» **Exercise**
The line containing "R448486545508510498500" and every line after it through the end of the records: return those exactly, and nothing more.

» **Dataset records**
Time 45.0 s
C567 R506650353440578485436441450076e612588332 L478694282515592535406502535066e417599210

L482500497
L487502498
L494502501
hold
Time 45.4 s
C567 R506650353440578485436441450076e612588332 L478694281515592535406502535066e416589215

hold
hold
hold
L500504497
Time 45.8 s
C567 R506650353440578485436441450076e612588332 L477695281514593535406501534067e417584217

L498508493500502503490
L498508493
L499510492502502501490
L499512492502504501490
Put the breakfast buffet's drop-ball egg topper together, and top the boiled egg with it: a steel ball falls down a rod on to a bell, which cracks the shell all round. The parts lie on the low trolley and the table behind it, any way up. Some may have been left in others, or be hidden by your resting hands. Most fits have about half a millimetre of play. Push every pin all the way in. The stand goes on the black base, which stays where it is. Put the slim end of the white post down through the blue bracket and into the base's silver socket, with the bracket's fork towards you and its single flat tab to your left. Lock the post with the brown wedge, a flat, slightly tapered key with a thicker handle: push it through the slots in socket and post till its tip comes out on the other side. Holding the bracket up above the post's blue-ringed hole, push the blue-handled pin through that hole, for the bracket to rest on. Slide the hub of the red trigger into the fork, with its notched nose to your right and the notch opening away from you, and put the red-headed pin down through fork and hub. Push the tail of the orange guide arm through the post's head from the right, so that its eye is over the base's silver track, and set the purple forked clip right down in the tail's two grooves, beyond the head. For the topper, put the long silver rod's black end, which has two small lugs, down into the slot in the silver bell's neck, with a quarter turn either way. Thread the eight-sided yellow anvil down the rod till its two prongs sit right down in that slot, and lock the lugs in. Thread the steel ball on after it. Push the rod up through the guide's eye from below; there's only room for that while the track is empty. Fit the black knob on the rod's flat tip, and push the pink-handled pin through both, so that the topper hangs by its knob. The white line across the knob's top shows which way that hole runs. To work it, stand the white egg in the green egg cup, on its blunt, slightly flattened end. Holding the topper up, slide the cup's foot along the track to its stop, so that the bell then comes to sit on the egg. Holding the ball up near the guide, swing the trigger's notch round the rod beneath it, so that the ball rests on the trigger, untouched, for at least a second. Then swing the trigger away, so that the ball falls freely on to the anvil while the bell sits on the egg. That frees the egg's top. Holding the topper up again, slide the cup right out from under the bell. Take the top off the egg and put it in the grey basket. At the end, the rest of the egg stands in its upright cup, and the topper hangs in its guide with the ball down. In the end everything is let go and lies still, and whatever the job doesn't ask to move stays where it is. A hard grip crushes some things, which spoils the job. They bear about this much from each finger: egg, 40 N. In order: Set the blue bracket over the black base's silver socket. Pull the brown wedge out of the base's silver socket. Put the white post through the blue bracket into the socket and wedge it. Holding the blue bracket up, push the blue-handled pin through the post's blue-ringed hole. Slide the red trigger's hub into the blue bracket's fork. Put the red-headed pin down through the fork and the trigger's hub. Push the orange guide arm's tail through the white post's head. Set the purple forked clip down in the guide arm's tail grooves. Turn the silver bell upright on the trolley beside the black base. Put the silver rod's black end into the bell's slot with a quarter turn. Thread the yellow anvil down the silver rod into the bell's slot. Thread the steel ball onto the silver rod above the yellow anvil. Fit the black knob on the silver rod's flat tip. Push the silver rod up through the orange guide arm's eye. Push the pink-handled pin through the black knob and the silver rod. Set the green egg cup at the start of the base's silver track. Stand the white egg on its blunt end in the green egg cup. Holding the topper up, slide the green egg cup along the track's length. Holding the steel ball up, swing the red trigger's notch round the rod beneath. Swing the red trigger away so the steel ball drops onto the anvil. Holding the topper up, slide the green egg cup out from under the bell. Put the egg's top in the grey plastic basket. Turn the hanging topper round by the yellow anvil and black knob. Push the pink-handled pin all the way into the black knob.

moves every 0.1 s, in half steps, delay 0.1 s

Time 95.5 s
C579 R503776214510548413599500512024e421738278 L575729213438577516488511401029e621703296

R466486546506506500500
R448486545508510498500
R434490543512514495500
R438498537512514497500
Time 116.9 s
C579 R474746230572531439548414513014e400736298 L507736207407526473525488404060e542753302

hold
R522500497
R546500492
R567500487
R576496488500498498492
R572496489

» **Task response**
R448486545508510498500
R434490543512514495500
R438498537512514497500
Time 116.9 s
C579 R474746230572531439548414513014e400736298 L507736207407526473525488404060e542753302

hold
R522500497
R546500492
R567500487
R576496488500498498492
R572496489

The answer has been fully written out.